There is a place where we all suffer, a wasteland beyond this life
that’s gray and sepia and dismal, and it’s eternal. I think some people call it
hell, but I’m calling it Black Brass.
Hollowfonts, the recording moniker of Tampa’s Michael J. O’Neal, has apparently
seen this expanse and imposed his musical interpretation of it onto tape.
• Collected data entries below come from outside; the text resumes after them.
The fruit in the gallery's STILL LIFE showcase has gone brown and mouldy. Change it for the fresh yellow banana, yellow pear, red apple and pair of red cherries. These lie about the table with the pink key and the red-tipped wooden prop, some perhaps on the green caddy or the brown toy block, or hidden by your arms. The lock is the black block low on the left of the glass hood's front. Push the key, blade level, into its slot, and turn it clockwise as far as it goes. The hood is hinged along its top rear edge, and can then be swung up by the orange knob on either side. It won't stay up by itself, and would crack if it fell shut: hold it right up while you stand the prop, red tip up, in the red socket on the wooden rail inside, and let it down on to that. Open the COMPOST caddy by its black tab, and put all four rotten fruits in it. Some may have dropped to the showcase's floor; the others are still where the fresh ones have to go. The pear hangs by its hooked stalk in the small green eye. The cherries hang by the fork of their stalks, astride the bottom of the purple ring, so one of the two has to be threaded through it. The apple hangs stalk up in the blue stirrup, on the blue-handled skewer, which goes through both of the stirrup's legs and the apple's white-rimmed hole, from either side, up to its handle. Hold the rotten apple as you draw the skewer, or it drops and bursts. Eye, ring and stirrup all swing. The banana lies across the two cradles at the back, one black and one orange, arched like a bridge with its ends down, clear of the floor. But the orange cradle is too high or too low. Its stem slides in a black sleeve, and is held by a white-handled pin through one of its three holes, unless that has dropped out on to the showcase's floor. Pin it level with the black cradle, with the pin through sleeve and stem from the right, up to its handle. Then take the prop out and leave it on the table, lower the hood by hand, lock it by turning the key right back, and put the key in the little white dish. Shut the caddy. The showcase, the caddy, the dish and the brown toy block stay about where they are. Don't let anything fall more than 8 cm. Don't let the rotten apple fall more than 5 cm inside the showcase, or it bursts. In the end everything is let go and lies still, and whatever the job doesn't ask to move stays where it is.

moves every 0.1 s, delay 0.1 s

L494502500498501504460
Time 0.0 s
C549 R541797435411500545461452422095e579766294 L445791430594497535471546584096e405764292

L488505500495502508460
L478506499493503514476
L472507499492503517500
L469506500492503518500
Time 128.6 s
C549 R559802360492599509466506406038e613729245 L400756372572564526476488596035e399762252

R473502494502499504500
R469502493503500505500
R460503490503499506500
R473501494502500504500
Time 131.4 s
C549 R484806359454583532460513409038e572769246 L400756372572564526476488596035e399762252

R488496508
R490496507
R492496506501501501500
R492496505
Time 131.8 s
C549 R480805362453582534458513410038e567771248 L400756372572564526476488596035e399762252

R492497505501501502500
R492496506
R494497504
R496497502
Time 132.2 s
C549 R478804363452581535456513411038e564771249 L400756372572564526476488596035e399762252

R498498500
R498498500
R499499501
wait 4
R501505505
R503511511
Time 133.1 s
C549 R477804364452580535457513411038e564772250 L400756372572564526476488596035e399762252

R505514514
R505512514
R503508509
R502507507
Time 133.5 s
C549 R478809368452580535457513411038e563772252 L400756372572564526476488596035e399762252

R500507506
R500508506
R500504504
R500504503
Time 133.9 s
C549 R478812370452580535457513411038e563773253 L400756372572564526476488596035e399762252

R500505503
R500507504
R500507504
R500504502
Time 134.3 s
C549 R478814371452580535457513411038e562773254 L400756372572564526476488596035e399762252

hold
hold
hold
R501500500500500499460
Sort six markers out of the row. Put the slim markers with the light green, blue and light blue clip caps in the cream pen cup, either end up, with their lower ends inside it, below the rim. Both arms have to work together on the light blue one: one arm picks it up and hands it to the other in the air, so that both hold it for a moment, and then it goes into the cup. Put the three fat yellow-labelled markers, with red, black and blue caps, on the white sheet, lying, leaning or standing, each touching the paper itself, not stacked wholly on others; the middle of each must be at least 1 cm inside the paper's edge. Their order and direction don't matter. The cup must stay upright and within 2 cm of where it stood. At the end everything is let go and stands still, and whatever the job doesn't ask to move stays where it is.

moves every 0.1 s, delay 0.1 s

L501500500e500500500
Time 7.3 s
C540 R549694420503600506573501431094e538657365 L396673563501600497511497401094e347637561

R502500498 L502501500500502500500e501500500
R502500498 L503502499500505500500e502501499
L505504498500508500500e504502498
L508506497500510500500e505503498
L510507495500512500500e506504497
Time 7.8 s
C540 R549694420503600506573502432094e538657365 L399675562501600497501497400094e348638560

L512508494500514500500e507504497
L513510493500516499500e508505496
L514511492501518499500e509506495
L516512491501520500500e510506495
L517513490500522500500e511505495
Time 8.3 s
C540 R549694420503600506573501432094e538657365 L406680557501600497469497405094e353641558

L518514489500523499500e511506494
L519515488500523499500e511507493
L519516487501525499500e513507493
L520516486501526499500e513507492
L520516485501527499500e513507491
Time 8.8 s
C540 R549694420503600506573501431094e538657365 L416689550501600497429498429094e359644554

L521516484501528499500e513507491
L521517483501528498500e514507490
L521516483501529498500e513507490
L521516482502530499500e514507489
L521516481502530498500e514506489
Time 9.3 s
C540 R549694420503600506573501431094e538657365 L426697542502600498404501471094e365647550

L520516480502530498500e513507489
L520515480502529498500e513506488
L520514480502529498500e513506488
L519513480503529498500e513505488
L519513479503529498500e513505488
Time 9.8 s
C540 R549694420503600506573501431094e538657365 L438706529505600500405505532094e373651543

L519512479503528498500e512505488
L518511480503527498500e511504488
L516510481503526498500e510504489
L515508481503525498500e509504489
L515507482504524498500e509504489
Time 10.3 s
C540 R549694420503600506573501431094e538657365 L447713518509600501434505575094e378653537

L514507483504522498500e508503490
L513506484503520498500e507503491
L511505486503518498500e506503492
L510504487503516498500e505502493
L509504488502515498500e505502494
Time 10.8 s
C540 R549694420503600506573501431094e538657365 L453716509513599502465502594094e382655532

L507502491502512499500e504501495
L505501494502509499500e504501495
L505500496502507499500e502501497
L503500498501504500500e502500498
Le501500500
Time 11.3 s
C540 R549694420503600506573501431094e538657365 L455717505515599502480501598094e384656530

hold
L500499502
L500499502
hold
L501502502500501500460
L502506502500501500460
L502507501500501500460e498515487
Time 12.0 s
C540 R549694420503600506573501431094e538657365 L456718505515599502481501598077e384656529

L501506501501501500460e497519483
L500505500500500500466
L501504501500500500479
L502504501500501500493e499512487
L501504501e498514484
O’Neal traffics in tectonic drone and experimental electronics, and his
crushing compositions test the limits of the laws of physics and the boundaries
between universes. I’m pretty sure there’s no escape from the gravitational
forces of his sonics.
So, as sometimes happens, I have reviewed this masterful cassette over
at the ol’ Critical Masses homestead. Here
is a link to that review, and you can go there and check it out for the
full effect. But I’m not going to leave you without some snippets to wet your
whistle! Check it out, then clicky click, freakniks:
“When you’re buried, finally
in the dirt, and a last word is spoken over your grave, you can rest…. All that
will remain are your burial rites drifting through time on the wind, words
intermingling with specters …”
“Hollowfonts returns with Black Brass, … a
tape commemorating the impossibility of existence and the struggle against and
succumbing to the encroaching darkness.”
“Take those deep,
soul-searching meanders through the shadows of meaninglessness, and soundtrack
it by popping Black Brass into
your Walkman. Four dirges of crushing metaphysical intensity await.”